Career Avenue: Machine Learning Engineers need to have technical depth and understanding of classical ML techniques and Deep Learning. This specialization course provides an in-depth understanding of popular Deep Learning frameworks, TensorFlow and Keras and how to build neural networks. Candidates can level-up their skills with relevant case studies on computer vision, text data processing, image processing, speech analytics (Speech to text / Voice tonality) and IOT.
6) Big Data Specialist
Role: Big Data Specialists are at the forefront of solving the most complex data challenges, especially in consumer facing companies which experience high volumes of data. Companies require Big Data Specialists who has experience with database and analytics technologies, can work in an enterprise environment and can lead global data warehousing and analytics projects. This role also goes by the title of Big Data Developer or Database Engineer.
Core Skills: Experience with big data technologies Hadoop, Spark, Pig and Hive in addition to knowledge of OLAP and reporting. Understanding of statistics and machine learning is a value-add. Experience with Statistics and Machine Learning.
Career Avenue: So how does one build hands-on experience as a big data specialist or big data developer. This advanced certification from AnalytixLabs provides the competencies in database technologies and advanced analytics concepts and gives candidates access to virtual labs to get hands-on training. You can learn some of the most in-demand database ecosystem tools like Hadoop, Apache Spark, Hive, Spark Streaming and Python for data analysis.
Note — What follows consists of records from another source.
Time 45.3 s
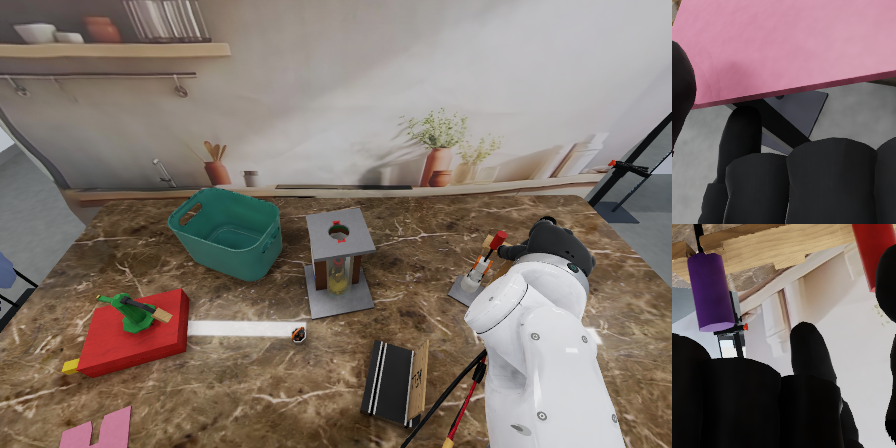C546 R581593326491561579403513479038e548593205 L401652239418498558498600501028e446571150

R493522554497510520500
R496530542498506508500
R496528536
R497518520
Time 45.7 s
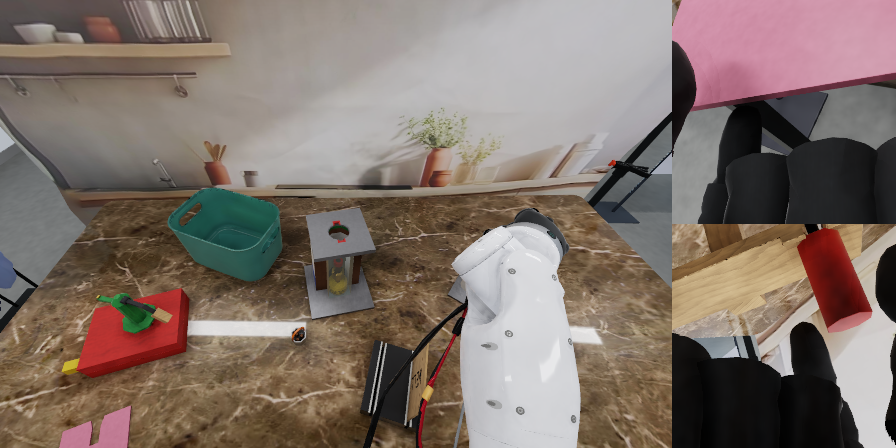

7) MIS Consultant/ Data Visualization Consultant
Role: MIS Consultants are tasked with designing and managing a platform for collection of data, reporting and dashboarding skills. Data Visualization experts gather data, analyze data and work on reporting and dashboarding. They are tasked with leading and designing reports and dashboards and have extensive experience with a range of BI tools and SQL.
Core Skills: Data Mining, reporting, writing SQL queries and dashboarding and collaborating with team members are some of the core skills required.
Career Avenue: This advanced training certification goes beyond Excel and provides job-oriented Analytics & Reporting skills with MS-Excel, VBA, MS-Access, SQL and Tableau. In addition to this, there is a strong focus on dashboarding skills, VBA macros which are strengthened with insightful case studies.